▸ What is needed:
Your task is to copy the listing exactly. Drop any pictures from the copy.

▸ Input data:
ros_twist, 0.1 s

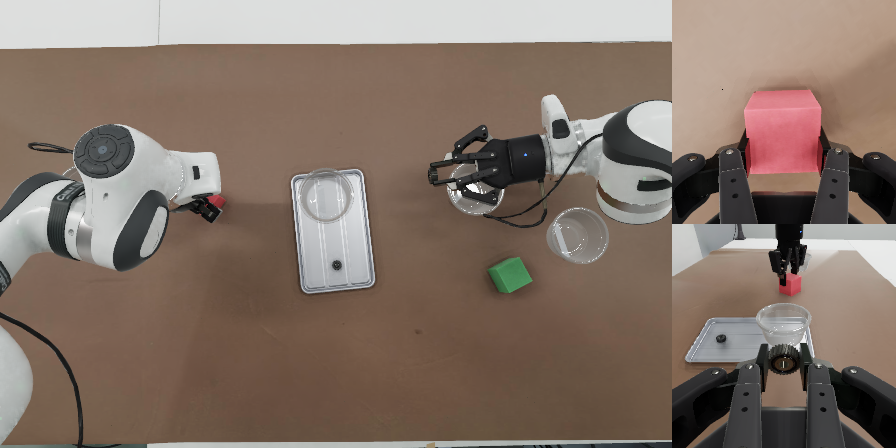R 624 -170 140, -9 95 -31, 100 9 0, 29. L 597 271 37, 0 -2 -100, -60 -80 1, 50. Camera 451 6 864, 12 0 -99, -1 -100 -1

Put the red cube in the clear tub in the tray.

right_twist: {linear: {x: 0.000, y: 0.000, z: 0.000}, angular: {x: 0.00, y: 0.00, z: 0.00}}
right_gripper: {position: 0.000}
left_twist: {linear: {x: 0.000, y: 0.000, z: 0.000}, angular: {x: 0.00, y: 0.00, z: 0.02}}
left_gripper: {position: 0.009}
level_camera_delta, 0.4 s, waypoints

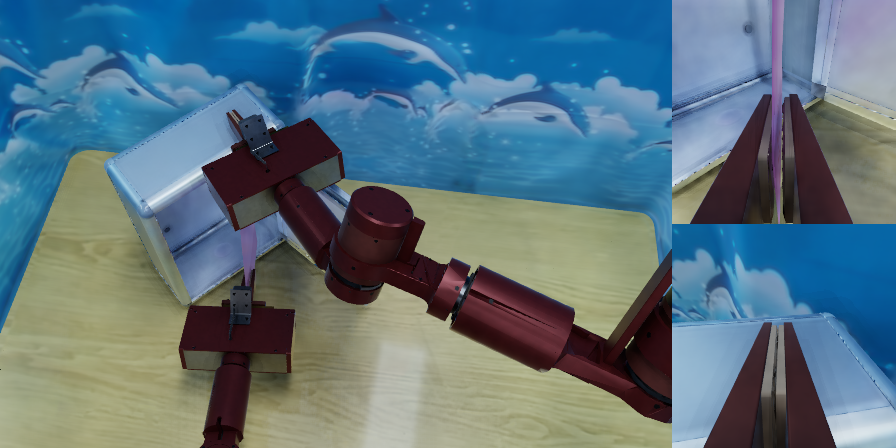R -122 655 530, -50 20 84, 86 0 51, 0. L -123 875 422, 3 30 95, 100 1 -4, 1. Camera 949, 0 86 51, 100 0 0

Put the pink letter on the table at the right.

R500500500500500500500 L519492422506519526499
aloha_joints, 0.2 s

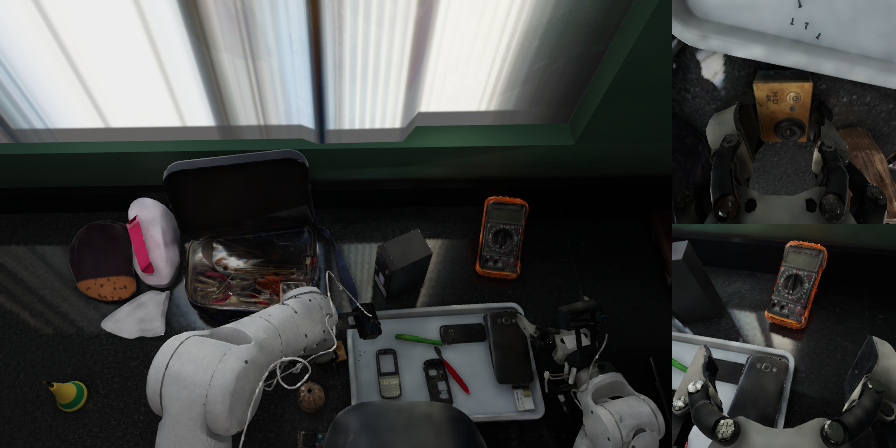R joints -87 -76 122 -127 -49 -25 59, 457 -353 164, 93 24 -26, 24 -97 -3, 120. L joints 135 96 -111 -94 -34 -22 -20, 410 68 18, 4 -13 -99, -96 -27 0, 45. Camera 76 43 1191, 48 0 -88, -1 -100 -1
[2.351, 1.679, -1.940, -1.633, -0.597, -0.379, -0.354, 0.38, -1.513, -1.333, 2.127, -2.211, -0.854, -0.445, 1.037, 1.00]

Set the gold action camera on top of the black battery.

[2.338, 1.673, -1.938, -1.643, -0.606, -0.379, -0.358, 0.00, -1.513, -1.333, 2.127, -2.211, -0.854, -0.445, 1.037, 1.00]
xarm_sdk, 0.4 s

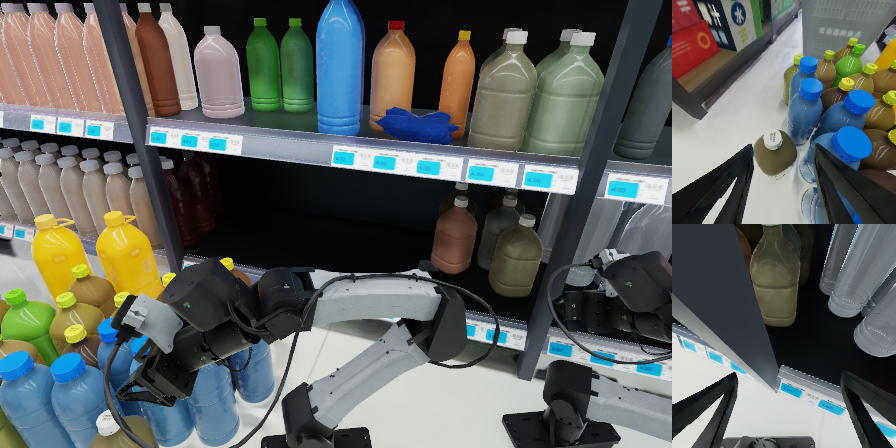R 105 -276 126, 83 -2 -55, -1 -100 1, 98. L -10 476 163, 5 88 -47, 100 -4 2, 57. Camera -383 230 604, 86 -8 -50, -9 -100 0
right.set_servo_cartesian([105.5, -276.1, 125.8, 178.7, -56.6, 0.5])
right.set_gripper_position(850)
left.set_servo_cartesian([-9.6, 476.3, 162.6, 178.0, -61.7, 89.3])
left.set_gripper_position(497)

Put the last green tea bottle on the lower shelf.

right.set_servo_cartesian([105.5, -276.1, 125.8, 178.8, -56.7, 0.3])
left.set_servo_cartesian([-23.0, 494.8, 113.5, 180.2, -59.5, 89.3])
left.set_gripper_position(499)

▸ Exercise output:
ros_twist, 0.1 s

R 624 -170 140, -9 95 -31, 100 9 0, 29. L 597 271 37, 0 -2 -100, -60 -80 1, 50. Camera 451 6 864, 12 0 -99, -1 -100 -1

Put the red cube in the clear tub in the tray.

right_twist: {linear: {x: 0.000, y: 0.000, z: 0.000}, angular: {x: 0.00, y: 0.00, z: 0.00}}
right_gripper: {position: 0.000}
left_twist: {linear: {x: 0.000, y: 0.000, z: 0.000}, angular: {x: 0.00, y: 0.00, z: 0.02}}
left_gripper: {position: 0.009}
level_camera_delta, 0.4 s, waypoints

R -122 655 530, -50 20 84, 86 0 51, 0. L -123 875 422, 3 30 95, 100 1 -4, 1. Camera 949, 0 86 51, 100 0 0

Put the pink letter on the table at the right.

R500500500500500500500 L519492422506519526499
aloha_joints, 0.2 s

R joints -87 -76 122 -127 -49 -25 59, 457 -353 164, 93 24 -26, 24 -97 -3, 120. L joints 135 96 -111 -94 -34 -22 -20, 410 68 18, 4 -13 -99, -96 -27 0, 45. Camera 76 43 1191, 48 0 -88, -1 -100 -1
[2.351, 1.679, -1.940, -1.633, -0.597, -0.379, -0.354, 0.38, -1.513, -1.333, 2.127, -2.211, -0.854, -0.445, 1.037, 1.00]

Set the gold action camera on top of the black battery.

[2.338, 1.673, -1.938, -1.643, -0.606, -0.379, -0.358, 0.00, -1.513, -1.333, 2.127, -2.211, -0.854, -0.445, 1.037, 1.00]
xarm_sdk, 0.4 s

R 105 -276 126, 83 -2 -55, -1 -100 1, 98. L -10 476 163, 5 88 -47, 100 -4 2, 57. Camera -383 230 604, 86 -8 -50, -9 -100 0
right.set_servo_cartesian([105.5, -276.1, 125.8, 178.7, -56.6, 0.5])
right.set_gripper_position(850)
left.set_servo_cartesian([-9.6, 476.3, 162.6, 178.0, -61.7, 89.3])
left.set_gripper_position(497)

Put the last green tea bottle on the lower shelf.

right.set_servo_cartesian([105.5, -276.1, 125.8, 178.8, -56.7, 0.3])
left.set_servo_cartesian([-23.0, 494.8, 113.5, 180.2, -59.5, 89.3])
left.set_gripper_position(499)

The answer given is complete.